Paper Structure (21 sections, 15 equations, 5 figures, 3 tables, 1 algorithm)

This paper contains 21 sections, 15 equations, 5 figures, 3 tables, 1 algorithm.

Figures (5)

  • Figure 1: Illustration of multi-task prediction of genetic mutations. Given a WSI, the integrating MMoE and MIL method can be used to simultaneously predict multiple genetic mutations.
  • Figure 2: (a)Overview of our proposed M4 architecture. A set of patches are cropped from the tissue regions of a WSI and input to a pre-trained patch-level feature extractor to obtain feature representations of patches.

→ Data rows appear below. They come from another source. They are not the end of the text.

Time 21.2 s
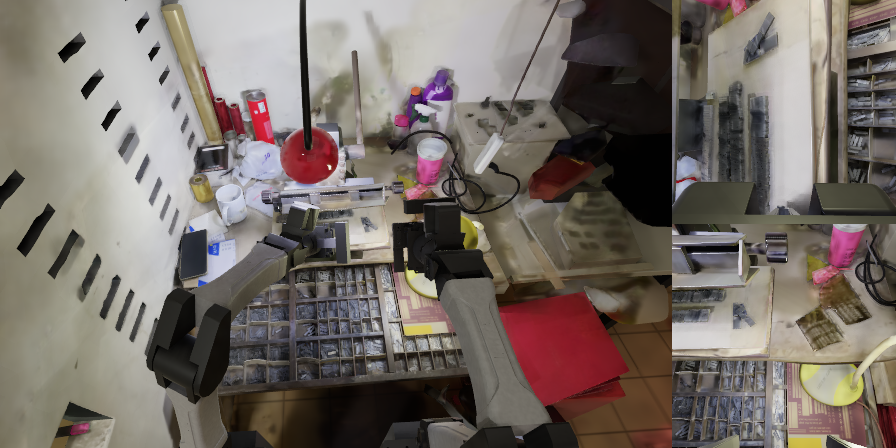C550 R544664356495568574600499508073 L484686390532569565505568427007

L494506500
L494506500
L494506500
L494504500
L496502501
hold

Then all the patches features input to experts and gates layers, and aggregate multi experts information for each task through a multi-proxy MMoE network. Finally, aggregated WSI-level features will be sent to the corresponding tasks' towers for downstream classification. (b)Multi-proxy expert network MP-AMIL. (c)Multi-proxy gate network MP-Gate.
  • Figure 3: Radar charts of AUC performance of various models on five TCGA datasets. The red line represents the prediction results of the proposed model M4. The values in the legend represent the area enclosed by the radar charts.
  • Figure 4: Box plots highlighting the AUC performance of our proposed M4 model under different numbers of experts and different numbers of tasks.
  • Figure 5: Heatmap Visualization for M4. (a) Original slide. In original slide, the areas with purple are more likely to be the tumor regions. In the other column. (b) Heatmaps of the slide by single-task AMIL attention scores and by M4 model, respectively. Warm colors indicate higher probabilities to be the region of interest for the corresponding locations. (c) Heatmap of different experts by M4 model.